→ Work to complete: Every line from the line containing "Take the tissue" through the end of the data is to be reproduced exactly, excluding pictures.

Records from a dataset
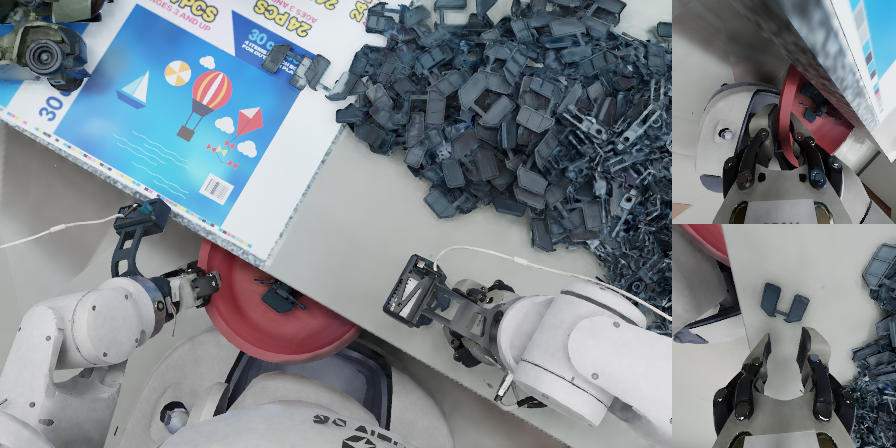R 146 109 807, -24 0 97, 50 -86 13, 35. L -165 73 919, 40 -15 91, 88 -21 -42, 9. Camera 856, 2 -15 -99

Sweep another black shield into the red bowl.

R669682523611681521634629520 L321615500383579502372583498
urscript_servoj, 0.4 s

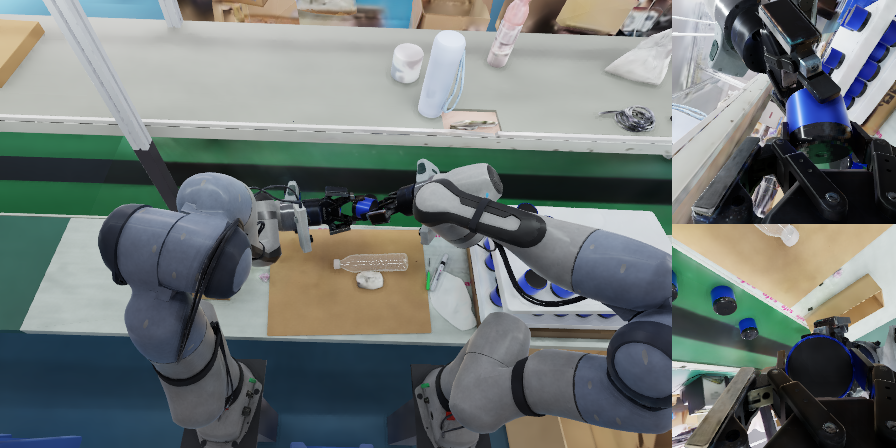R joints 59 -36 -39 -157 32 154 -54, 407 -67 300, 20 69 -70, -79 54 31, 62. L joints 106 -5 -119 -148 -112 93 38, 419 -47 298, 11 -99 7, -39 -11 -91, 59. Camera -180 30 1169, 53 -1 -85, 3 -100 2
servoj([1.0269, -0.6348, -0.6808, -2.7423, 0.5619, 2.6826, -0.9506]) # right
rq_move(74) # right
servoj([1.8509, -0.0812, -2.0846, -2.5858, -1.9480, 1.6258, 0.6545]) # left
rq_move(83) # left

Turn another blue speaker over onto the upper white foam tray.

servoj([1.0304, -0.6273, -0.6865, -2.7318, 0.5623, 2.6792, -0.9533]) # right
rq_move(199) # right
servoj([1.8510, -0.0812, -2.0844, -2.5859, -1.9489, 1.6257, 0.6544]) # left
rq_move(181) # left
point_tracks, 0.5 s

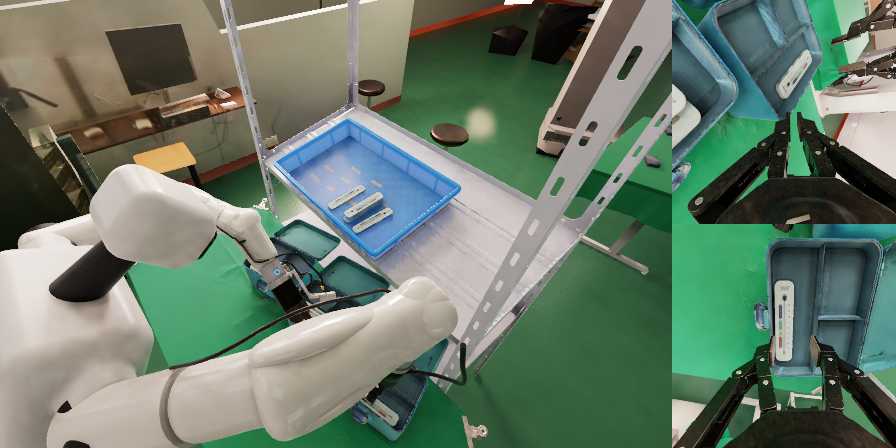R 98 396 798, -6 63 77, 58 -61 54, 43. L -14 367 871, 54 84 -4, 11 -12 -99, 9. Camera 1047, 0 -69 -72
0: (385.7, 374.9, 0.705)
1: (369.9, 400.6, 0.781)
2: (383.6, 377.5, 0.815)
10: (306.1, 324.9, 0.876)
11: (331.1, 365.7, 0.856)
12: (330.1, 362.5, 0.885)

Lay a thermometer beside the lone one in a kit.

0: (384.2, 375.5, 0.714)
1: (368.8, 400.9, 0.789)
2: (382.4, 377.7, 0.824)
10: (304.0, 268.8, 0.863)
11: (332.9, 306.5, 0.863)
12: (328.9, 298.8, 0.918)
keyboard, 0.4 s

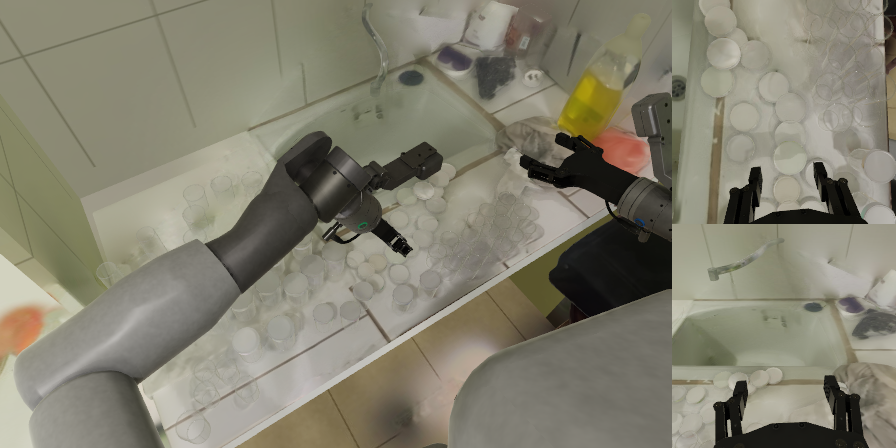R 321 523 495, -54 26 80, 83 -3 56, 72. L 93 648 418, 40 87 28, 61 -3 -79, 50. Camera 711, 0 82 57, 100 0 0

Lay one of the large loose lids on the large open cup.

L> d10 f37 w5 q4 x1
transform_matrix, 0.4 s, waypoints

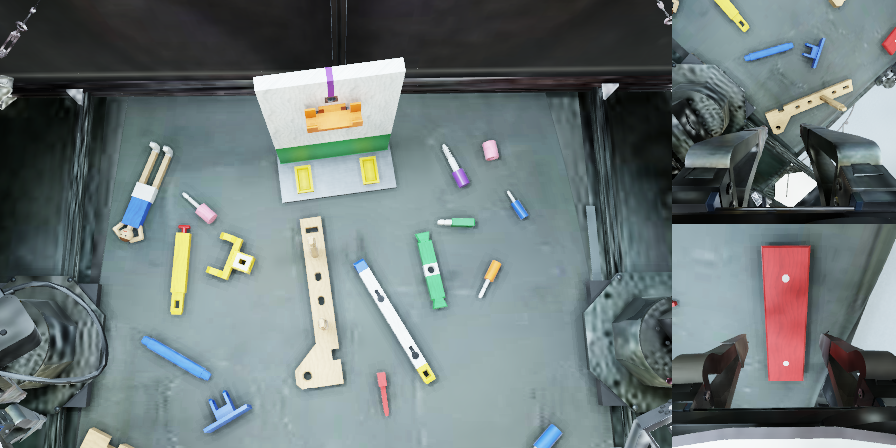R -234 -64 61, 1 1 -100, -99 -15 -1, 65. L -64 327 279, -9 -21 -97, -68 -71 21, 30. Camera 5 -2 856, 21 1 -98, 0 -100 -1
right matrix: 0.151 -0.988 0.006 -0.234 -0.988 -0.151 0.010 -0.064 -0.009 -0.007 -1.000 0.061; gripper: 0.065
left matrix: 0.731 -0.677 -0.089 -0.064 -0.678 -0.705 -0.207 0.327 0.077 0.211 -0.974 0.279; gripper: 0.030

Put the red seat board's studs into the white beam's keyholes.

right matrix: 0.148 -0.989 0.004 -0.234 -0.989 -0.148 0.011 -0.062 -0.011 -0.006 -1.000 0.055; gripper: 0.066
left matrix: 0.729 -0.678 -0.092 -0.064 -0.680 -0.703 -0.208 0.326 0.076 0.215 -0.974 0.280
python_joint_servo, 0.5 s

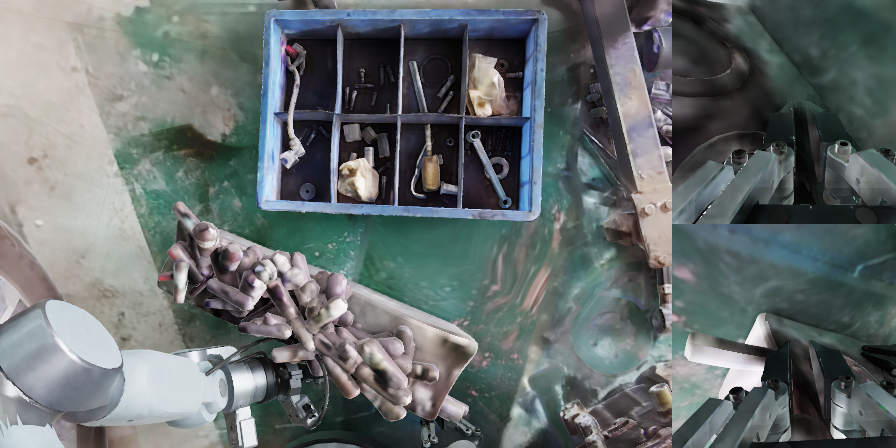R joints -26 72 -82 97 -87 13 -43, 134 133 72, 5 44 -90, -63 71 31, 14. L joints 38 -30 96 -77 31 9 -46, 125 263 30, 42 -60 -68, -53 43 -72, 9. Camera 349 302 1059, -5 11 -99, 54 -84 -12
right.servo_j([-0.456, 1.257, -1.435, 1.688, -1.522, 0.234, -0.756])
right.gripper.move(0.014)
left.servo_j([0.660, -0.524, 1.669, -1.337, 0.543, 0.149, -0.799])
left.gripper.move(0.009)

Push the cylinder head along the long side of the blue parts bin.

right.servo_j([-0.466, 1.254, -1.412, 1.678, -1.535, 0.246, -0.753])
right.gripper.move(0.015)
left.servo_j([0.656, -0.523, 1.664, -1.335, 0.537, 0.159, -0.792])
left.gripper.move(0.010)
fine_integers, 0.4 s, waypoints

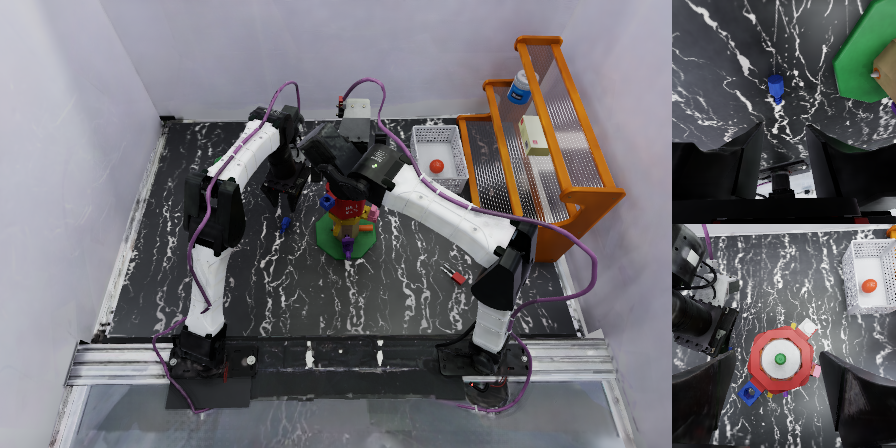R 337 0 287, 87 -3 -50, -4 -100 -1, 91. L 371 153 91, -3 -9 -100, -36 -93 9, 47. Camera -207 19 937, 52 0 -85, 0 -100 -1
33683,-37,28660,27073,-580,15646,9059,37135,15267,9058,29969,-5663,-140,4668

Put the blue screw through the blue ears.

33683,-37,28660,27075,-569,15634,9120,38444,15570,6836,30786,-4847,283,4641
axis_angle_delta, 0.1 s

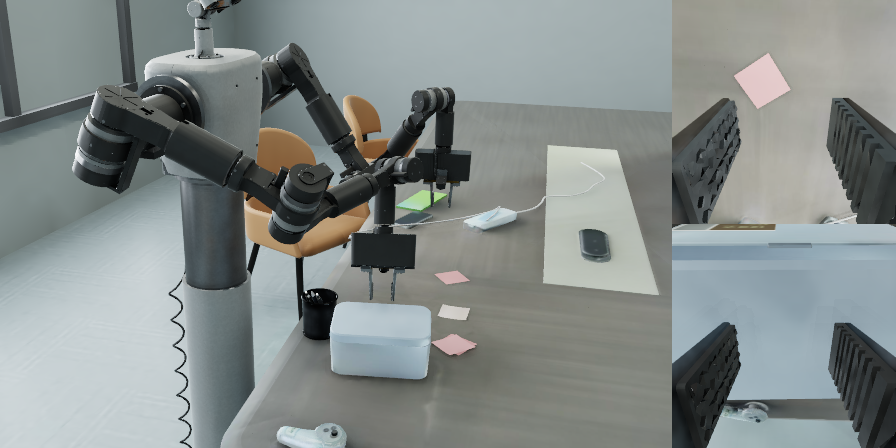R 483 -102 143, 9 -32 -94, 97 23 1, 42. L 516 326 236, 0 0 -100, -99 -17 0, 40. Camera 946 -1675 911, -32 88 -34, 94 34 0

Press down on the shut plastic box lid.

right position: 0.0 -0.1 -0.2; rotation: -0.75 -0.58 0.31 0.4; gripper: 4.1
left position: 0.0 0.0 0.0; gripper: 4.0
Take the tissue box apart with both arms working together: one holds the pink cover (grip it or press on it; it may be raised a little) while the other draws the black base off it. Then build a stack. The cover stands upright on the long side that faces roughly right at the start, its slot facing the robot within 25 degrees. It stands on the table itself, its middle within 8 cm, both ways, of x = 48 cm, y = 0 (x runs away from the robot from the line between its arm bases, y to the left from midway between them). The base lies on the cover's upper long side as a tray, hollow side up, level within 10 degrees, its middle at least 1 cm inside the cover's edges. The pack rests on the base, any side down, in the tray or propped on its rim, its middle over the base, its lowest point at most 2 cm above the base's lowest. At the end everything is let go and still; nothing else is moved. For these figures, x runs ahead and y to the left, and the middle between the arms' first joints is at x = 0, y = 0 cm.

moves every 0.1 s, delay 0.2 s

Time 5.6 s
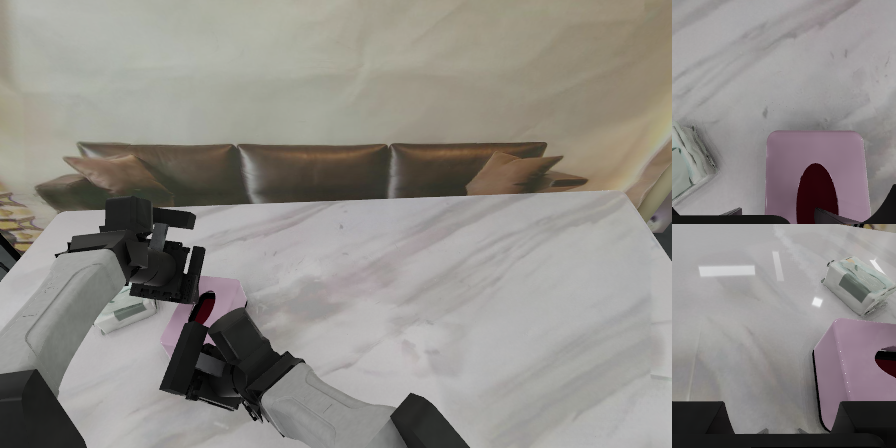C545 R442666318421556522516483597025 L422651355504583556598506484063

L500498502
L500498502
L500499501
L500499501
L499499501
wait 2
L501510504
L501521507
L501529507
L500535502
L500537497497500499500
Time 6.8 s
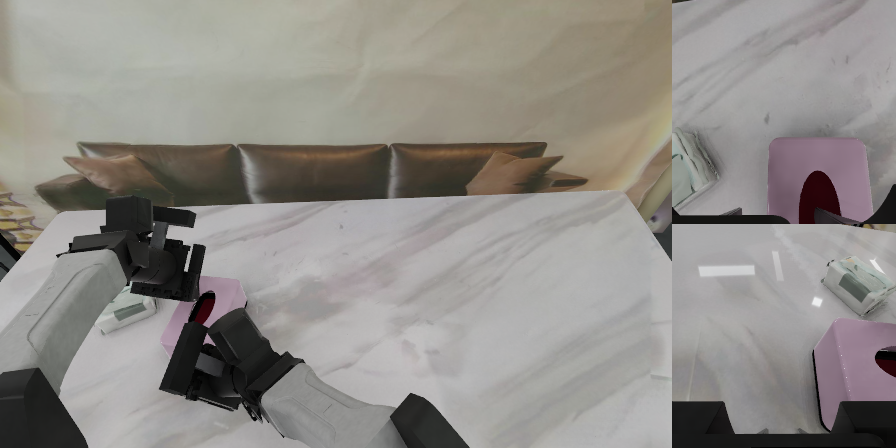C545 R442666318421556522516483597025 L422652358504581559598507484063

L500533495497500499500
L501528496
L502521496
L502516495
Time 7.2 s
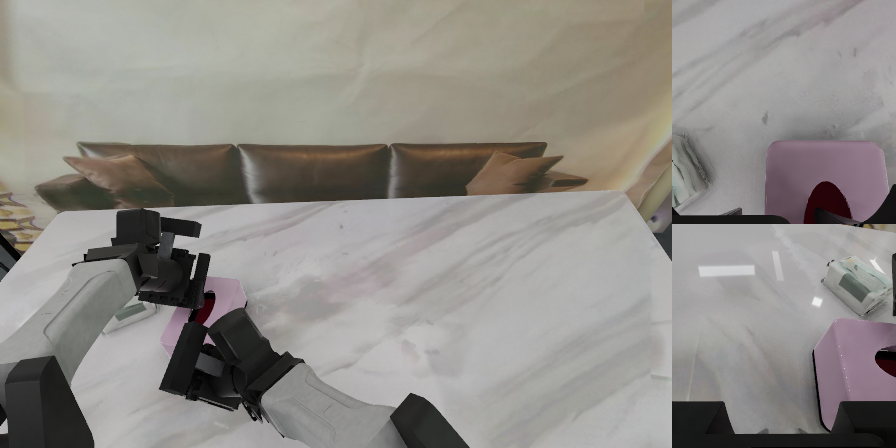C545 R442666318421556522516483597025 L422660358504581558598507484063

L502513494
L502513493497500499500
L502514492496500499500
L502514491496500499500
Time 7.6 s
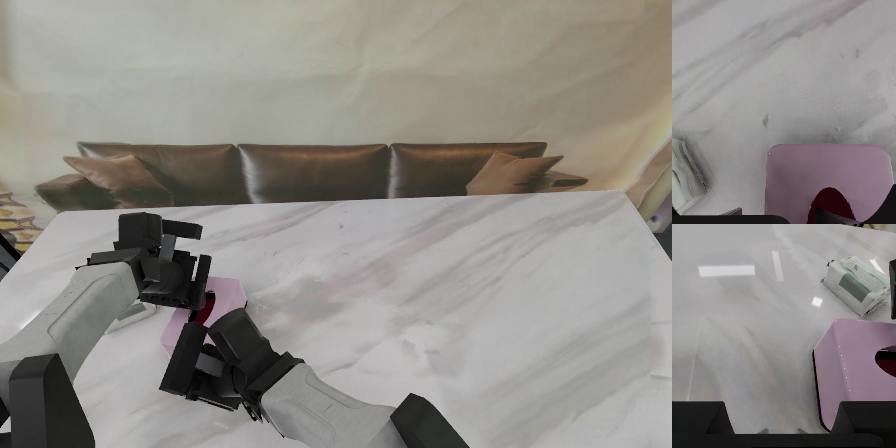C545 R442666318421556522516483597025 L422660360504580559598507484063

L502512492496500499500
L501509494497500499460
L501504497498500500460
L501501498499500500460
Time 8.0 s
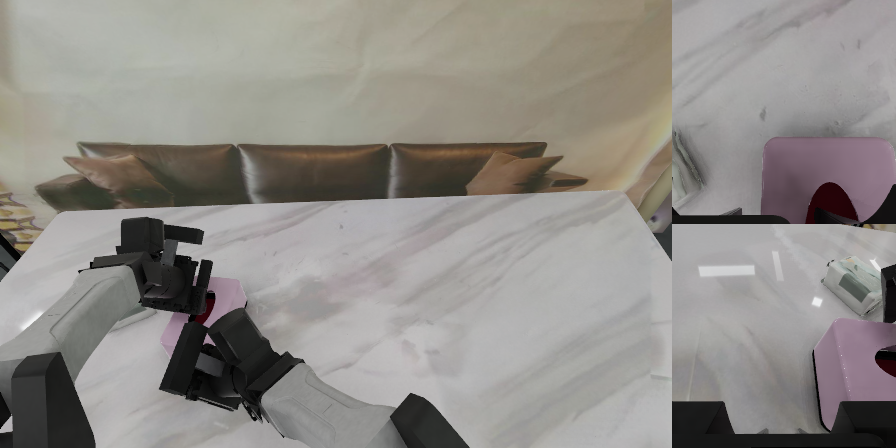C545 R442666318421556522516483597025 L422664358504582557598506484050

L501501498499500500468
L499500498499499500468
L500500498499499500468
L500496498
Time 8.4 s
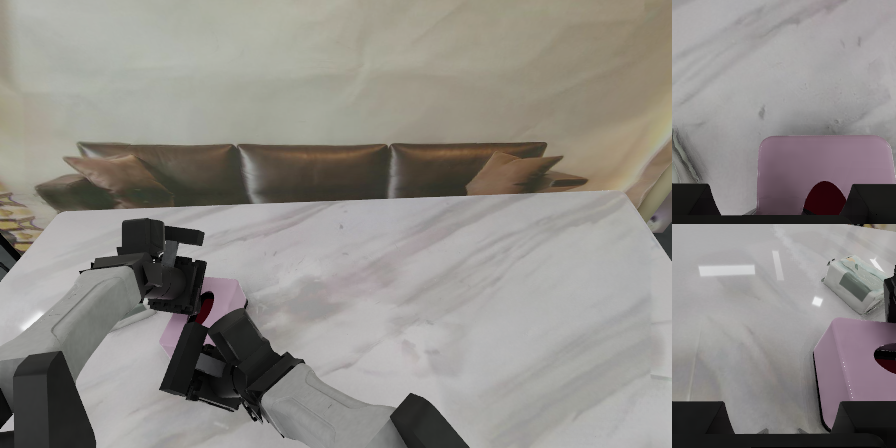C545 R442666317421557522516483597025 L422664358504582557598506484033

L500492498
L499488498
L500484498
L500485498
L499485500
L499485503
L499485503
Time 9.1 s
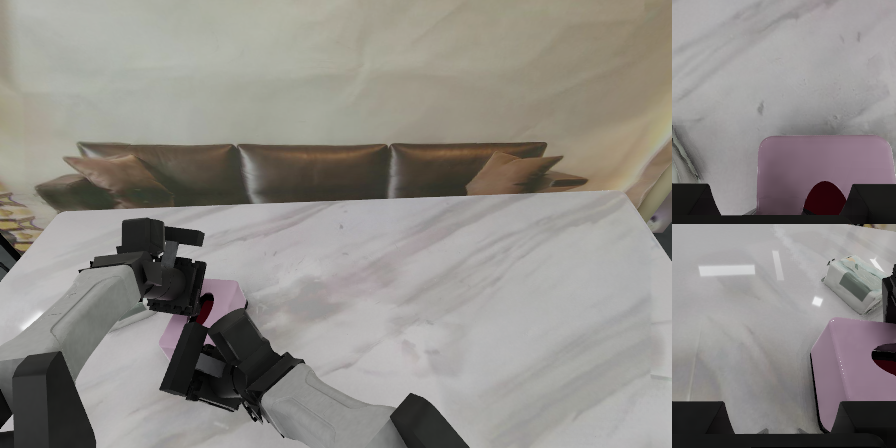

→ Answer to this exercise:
Take the tissue box apart with both arms working together: one holds the pink cover (grip it or press on it; it may be raised a little) while the other draws the black base off it. Then build a stack. The cover stands upright on the long side that faces roughly right at the start, its slot facing the robot within 25 degrees. It stands on the table itself, its middle within 8 cm, both ways, of x = 48 cm, y = 0 (x runs away from the robot from the line between its arm bases, y to the left from midway between them). The base lies on the cover's upper long side as a tray, hollow side up, level within 10 degrees, its middle at least 1 cm inside the cover's edges. The pack rests on the base, any side down, in the tray or propped on its rim, its middle over the base, its lowest point at most 2 cm above the base's lowest. At the end everything is let go and still; nothing else is moved. For these figures, x runs ahead and y to the left, and the middle between the arms' first joints is at x = 0, y = 0 cm.

moves every 0.1 s, delay 0.2 s

Time 5.6 s
C545 R442666318421556522516483597025 L422651355504583556598506484063

L500498502
L500498502
L500499501
L500499501
L499499501
wait 2
L501510504
L501521507
L501529507
L500535502
L500537497497500499500
Time 6.8 s
C545 R442666318421556522516483597025 L422652358504581559598507484063

L500533495497500499500
L501528496
L502521496
L502516495
Time 7.2 s
C545 R442666318421556522516483597025 L422660358504581558598507484063

L502513494
L502513493497500499500
L502514492496500499500
L502514491496500499500
Time 7.6 s
C545 R442666318421556522516483597025 L422660360504580559598507484063

L502512492496500499500
L501509494497500499460
L501504497498500500460
L501501498499500500460
Time 8.0 s
C545 R442666318421556522516483597025 L422664358504582557598506484050

L501501498499500500468
L499500498499499500468
L500500498499499500468
L500496498
Time 8.4 s
C545 R442666317421557522516483597025 L422664358504582557598506484033

L500492498
L499488498
L500484498
L500485498
L499485500
L499485503
L499485503
Time 9.1 s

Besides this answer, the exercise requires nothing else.